QUIT PUBLISHING ADVERTISEMENTS CAMOUFLAGED AS TECHNICAL PAPERS

Current methods of investigating variables in petroleum engineering literature seem to fall in two categories:

  1. Reports describe computer outputs with no possibility that the data can be reproduced by an independent investigation.
  2. Data is acquired to validate a postulate without exploration of all variables involved.

In science and engineering laboratory reports, students are graded on clarity of writing, good data analysis and reporting that is complete enough so that data can be reproduced. This is college freshman level stuff. However, many technical articles fail this basic criterion. Frequently, publications do little more than to report that some company has a new product or can perform a calculation that solves a problem. The new development is proprietary and not discussed in the article or paper. This isn’t a technical paper or article, it is advertising.

One of my “favorites,” is a report that simply says, by solving some well-known equations, like the equation of continuity or Schrodinger’s equation, the answer is obvious and the results are discussed in depth; but, the equations or proofs are non-existent. Companies authoring advertisements disguised as reports or technical papers should instead purchase advertising space in magazines, not clutter up literature with “litter ature.”

Unfortunately, in paper after paper, the results are proclaimed with no data or procedures that would allow an independent evaluation of the information. Having a computer program that calculates a number does not qualify as validation. What variables were considered? What tests were performed to explore all of the variables? What measurements were made? What specific equations were solved and how?

Criteria for publishing technical papers need to be strengthened. The biggest change is to return to basic high-school level guidelines for writing a lab report. Teachers pound on the concept that someone skilled in the art should be able to reproduce your data and conclusions after reading your report. This means that if I tell you I solved material-balance and energy-conservation equations in my proprietary computer program, I should not be able to publish that type of statement in a technical publication without showing how the equations were solved.

CONSIDER EVERYTHING 
– avoid self-fulfilling postulates

To set the stage, let’s recall what Aristotle said. He proclaimed, as a postulate, that heavy objects fell faster than lighter objects because of gravity. As proof, he dropped a feather and a steel ball simultaneously. Obviously, the steel ball reaches the ground much faster. Proof! – right? Fortunately, Galileo came along a few centuries later and suggested that some experiments might shed light on the situation. Now, let’s look at the modern parallel.

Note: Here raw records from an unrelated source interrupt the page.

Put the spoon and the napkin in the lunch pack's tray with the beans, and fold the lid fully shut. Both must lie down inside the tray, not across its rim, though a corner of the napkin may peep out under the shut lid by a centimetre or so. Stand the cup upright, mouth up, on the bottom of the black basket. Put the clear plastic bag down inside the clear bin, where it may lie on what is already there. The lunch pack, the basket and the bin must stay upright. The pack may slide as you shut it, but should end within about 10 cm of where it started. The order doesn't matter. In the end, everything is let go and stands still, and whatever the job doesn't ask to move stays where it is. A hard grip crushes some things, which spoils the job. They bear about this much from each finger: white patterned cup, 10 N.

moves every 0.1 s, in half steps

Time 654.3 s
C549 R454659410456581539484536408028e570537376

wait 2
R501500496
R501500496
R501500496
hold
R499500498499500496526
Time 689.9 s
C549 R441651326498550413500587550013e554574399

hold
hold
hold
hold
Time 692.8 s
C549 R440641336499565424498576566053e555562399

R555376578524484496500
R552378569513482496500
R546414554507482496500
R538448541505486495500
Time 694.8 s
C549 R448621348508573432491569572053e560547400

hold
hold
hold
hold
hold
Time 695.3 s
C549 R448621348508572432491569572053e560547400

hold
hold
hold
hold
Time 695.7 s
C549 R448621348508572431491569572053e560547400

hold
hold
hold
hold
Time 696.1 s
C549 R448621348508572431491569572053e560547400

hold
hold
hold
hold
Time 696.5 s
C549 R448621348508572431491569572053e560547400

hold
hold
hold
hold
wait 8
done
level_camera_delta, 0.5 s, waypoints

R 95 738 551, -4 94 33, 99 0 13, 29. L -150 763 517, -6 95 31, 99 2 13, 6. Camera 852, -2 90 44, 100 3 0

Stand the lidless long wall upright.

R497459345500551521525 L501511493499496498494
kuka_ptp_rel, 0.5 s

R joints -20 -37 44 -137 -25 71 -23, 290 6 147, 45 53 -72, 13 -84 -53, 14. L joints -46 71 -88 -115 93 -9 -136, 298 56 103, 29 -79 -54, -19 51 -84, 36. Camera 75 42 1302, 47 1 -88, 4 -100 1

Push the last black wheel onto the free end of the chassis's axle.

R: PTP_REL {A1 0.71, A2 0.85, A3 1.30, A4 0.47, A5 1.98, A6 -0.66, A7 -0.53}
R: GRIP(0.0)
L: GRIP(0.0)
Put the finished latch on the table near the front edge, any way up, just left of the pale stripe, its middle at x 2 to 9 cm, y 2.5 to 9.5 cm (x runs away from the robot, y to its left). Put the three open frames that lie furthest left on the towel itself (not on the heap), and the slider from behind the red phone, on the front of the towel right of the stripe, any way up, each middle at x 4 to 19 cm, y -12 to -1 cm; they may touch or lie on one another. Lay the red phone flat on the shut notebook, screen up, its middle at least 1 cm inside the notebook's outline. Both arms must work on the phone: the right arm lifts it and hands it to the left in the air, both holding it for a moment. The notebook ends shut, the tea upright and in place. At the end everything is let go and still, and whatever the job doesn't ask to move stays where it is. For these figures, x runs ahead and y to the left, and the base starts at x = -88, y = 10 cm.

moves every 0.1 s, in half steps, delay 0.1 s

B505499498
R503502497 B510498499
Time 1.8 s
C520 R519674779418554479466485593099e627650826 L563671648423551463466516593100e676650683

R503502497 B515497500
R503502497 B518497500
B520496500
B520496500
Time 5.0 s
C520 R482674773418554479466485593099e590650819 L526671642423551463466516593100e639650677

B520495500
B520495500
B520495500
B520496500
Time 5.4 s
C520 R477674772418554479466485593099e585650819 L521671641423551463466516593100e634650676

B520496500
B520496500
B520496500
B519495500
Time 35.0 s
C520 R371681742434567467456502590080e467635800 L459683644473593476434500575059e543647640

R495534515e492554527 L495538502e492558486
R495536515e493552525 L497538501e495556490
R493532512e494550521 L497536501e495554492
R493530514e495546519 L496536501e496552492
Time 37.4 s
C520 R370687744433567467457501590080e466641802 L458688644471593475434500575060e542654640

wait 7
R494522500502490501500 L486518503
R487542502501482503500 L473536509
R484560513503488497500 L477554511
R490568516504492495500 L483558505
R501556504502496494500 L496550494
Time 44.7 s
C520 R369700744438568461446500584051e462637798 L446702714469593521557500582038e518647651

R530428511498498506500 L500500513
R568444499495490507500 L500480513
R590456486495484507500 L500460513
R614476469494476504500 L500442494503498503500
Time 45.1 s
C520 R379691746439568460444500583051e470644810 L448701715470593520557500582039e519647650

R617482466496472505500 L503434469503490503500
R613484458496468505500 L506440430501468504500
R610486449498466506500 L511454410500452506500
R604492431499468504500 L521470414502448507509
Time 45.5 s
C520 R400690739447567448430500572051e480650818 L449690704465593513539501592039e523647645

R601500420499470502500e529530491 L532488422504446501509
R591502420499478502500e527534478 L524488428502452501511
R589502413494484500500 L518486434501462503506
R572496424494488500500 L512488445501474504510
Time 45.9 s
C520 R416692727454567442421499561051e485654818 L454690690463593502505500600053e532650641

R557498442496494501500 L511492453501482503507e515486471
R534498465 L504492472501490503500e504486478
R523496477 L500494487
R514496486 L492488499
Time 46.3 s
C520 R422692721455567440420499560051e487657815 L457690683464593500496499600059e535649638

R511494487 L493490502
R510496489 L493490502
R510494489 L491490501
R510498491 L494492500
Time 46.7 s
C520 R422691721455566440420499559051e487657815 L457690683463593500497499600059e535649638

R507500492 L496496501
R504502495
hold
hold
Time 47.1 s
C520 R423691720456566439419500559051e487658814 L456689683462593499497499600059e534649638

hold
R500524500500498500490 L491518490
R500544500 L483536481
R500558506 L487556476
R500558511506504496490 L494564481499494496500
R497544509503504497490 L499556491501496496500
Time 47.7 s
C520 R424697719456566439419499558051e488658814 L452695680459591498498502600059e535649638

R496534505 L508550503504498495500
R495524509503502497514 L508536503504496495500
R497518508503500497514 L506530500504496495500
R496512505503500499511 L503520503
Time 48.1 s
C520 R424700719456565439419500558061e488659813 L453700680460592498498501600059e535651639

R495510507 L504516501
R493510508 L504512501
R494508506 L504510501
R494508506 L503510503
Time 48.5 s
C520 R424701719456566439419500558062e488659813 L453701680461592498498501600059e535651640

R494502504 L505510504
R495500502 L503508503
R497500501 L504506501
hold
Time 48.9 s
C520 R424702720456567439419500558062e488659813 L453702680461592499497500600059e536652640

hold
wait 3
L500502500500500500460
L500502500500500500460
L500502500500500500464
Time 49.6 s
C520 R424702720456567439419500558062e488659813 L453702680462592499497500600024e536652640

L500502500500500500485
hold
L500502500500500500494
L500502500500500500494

Joe Never-wrong, driller for Always-Stuck Drilling Company, knows that annular velocity washes out boreholes. When he slows the pumps down to reduce annular velocity, the borehole does not erode as much. Proof! But suppose all of the variables involved are examined.

Interestingly, the percent change from decreasing the downhole flowrate is lower for annular velocity than it is for nozzle velocity, hydraulic impact or hydraulic power. What we find is less washout results after decreasing the nozzle shear rate below 100,000 reciprocal seconds, or reducing the impact force below 2,000 Newtons, or reducing the hydraulic power below 200 kW. The criterion of shear rate was selected because the units are invariant with respect to English, SI or metric scales. Unfortunately, all of the variables were not explored sufficiently to identify which entity is responsible for hole enlargement. However, enough data was collected to determine that annular velocity was not eroding wellbores. This is only one example, but the concept of proposing a postulate and acquiring only data to verify that postulate is rampant in our literature.

Failure to explore variables in an analysis results in many different interpretations. For example, for many years, many accepted the fact that high annular velocities eroded boreholes, even in hard rock. Proof? Slow the pumps down and the wellbore comes back to gauge. This is difficult to justify when annular velocities have drilling fluid passing parallel to the surface at about the speed you walk. Yet, with 537 rock-bit drilling, the nozzles fail to make hole, even though the fluid is aimed at the hard rock and hitting it about 100 times faster than the annular velocity. Examine what a change in flowrate does to percent changes in annular velocity, nozzle impact force or nozzle fluid power. Annular velocity may change by 10 to 15%, but the impact force changes by at least twice that amount.

An example of this is the data acquired to verify that annular velocity washes out holes. Proof: When the annular velocity is decreased, the wellbore does not erode as much. How is the annular velocity decreased? By decreasing the flowrate, does anything else change? Actually, the percent change in impact force or hydraulic power is an order of magnitude larger than the change in annular velocity.

As an alternate condition, consider matching pressure-drop calculations with standpipe pressures to validate the calculations. The process is to calculate pressure losses in surface equipment (relatively small), pressure losses inside drillstrings, through nozzles, and up the annulus. The sum of these numbers sometimes matches daily report pressures. The problem is that annular pressure losses, calculated at 30 to 40 psi, are actually measured in the 300-to-400-psi range, and the pressure loss through the nozzles is around 300 to 400 psi less than calculated. Also, the accuracy of the pressure drops through the nozzles is suspect, because the diameter is not actually measured, nor was the downhole flowrate determined by calibrating the mud pumps. Jumping to conclusions is a great exercise for too many engineers.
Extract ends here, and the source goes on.